Danisco (Copenhagen) markets Fonterra’s probiotic locally as HOWARU Rhamnosus.
Like probiotics, fish oil may fight off allergies in a very logical way.
An allergy is essentially inflammation. Its symptoms, such as itching (eczema) or swelling of the airways (asthma), are cases of inflammation. But when humans consume fish oil, the body’s lipids are tipped in favor of omega-3 fatty acids and not omega-6 fatty acids. Omega-6s, after all, can enter the body with unwelcomed visitors.
Both omega-3s and omega-6s produce compounds called eicosanoids, but Harry Rice, vice president of regulatory and scientific affairs for the Global Organization for EPA and DHA Omega-3 (GOED; Salt Lake City) says that the omega-6 eicosanoids are more pro-inflammatory. Omega-3 eicosanoids, on the other hand, may offer little to no biological reaction in the body.
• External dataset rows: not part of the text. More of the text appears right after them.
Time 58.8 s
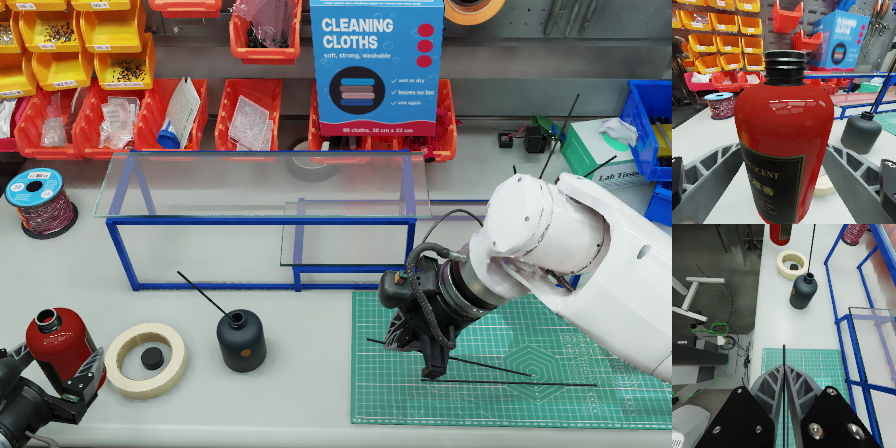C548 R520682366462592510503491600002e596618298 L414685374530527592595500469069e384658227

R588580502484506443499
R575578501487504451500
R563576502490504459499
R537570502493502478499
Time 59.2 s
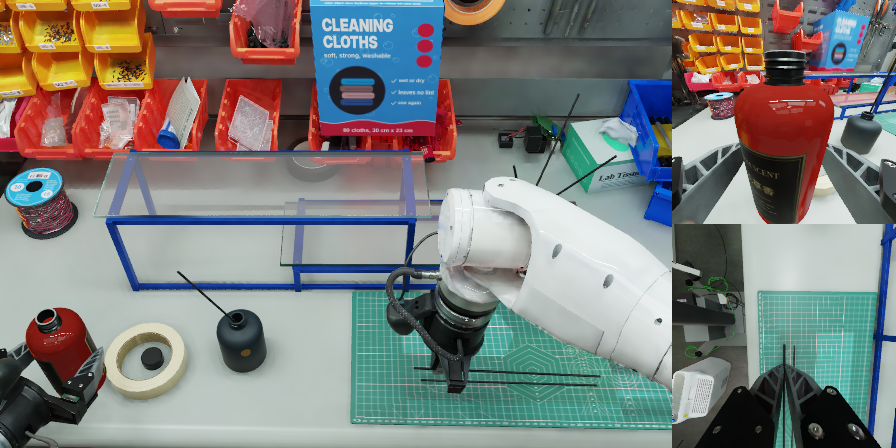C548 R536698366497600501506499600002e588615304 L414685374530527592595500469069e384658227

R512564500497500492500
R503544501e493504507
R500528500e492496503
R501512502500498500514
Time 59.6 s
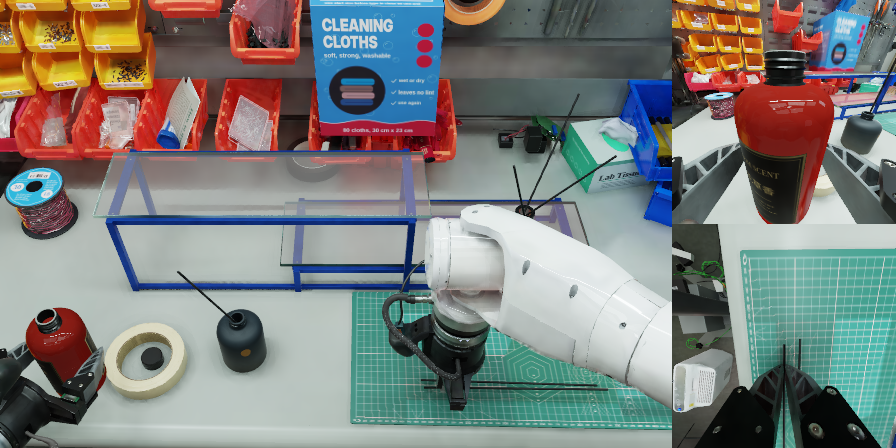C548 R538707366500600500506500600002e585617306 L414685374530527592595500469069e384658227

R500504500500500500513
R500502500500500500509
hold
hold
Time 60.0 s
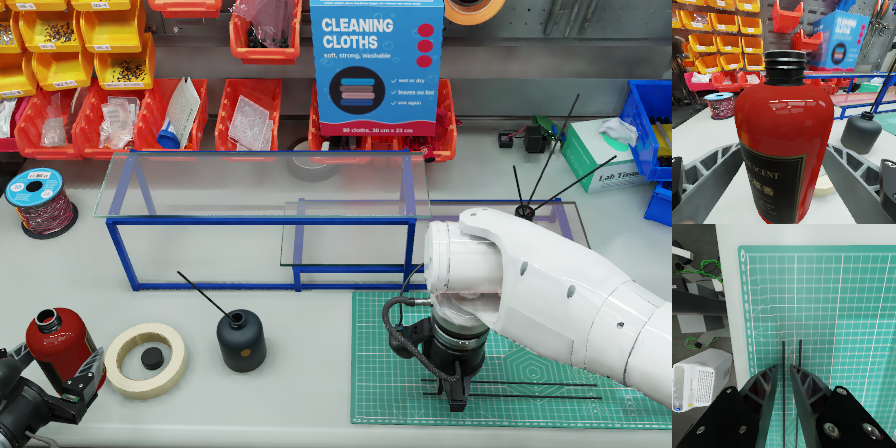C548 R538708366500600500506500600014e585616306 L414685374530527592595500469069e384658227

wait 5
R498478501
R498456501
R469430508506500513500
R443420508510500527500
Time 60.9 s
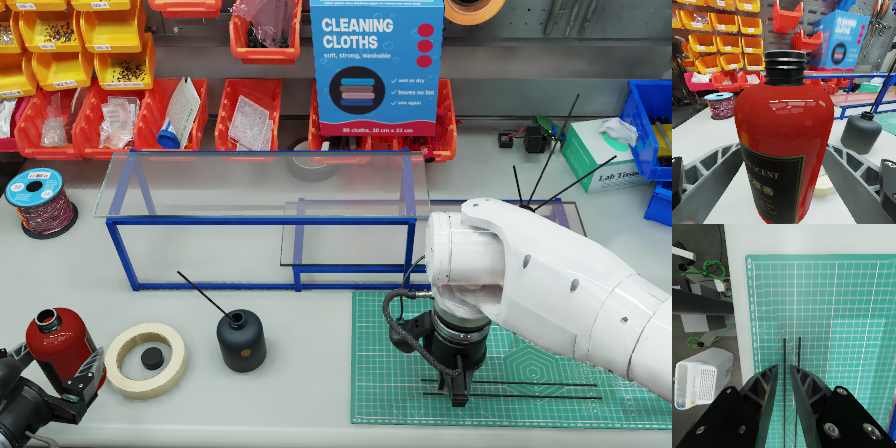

“It stands to reason that there would be a benefit to ingesting omega-3s over omega-6s,” says Rice. “If you decrease omega-6 intake, eicosanoid production should slow down and decrease, which in turn will temper the inflammatory process and thus the potential for allergic reactions.”
Fish oil can offer all the health-promoting eicosanoids it wants, but, again, many allergies develop in early infancy. To assess whether pregnant mothers can transfer eicosanoids through to their fetuses, DSM Nutritionals (Parsippany, NJ) conducted its own study on 83 pregnant women consuming a daily fish oil capsule or placebo from 20 weeks into pregnancy up until birth of the child.4 Fish oil inhibited the production of two select eicosanoids (leukotriene B4 and prostaglandin E2) deemed to promote allergies, and researchers observed a “trend” towards lower levels of other inflammatory markers. Significantly higher omega-3 levels were also obtained in the fetuses of women consuming fish oil.
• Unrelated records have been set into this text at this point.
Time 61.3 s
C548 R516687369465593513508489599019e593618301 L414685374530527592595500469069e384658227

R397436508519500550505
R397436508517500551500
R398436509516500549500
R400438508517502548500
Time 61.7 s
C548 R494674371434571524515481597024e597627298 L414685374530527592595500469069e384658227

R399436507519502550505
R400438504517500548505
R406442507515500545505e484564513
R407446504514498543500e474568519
Beyond eicosanoids, other compounds in omega-3 fatty acids may engage the immune system in a positive way. A number of studies, including the DSM study, credit fish oil to lowering levels of various cytokines, cell-signaling substances that can induce inflammation.
With the glimmer of hope in fish oil, GOED’s Harry Rice and many other fish oil experts admit that existing studies on fish oil and allergies have produced mixed results, with often-heterogeneous platforms. As with probiotics, a more consistent protocol is needed for fish oil studies.
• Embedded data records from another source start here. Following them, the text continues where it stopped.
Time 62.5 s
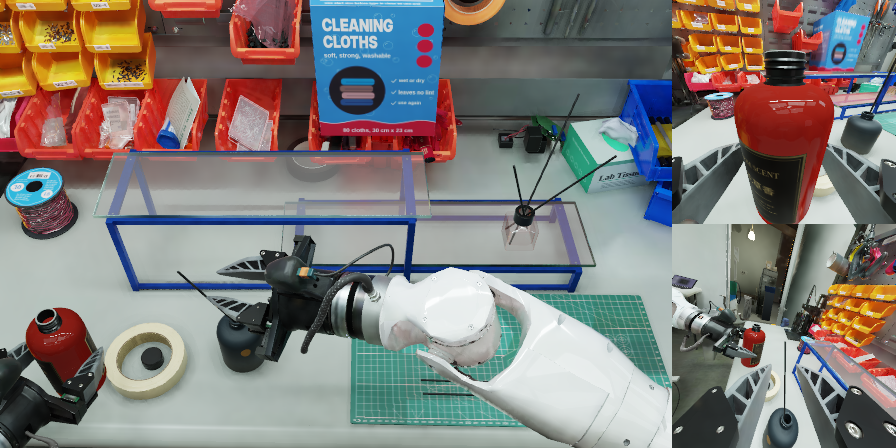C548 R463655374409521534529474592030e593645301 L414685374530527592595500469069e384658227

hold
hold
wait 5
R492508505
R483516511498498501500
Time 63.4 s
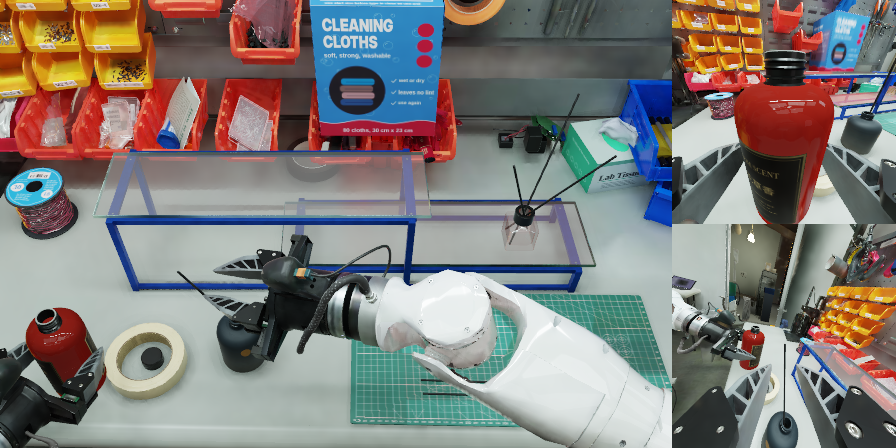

1. A Fiocchi et al., “Clinical use of probiotics in pediatric allergy (CUPPA): a World Allergy Organization position paper,” The World Allergy Organization Journal, vol. 5, no. 11 (November 2012): 148–167.
2. K Wickens et al., “A differential effect of 2 probiotics in the prevention of eczema and atopy: a double-blind, randomized, placebo-controlled trial,” The Journal of Allergy and Clinical Immunology, vol. 122, no. 4 (October 2008): 788–94.
3. K Wickens et al., “A protective effect of Lactobacillus rhamnosus HN001 against eczema in the first 2 years of life persists to age 4 years,” Clinical & Experimental Allergy, vol. 42, no. 7 (July 2012): 1071–1079.
4. JA Dunstan et al., “Fish oil supplementation in pregnancy modifies neonatal allergen-specific immune responses and clinical outcomes in infants at high risk of atopy: a randomized, controlled trial,” The Journal of Allergy and Clinical Immunology, vol. 112, no. 6 (December 2003): 1178–1184.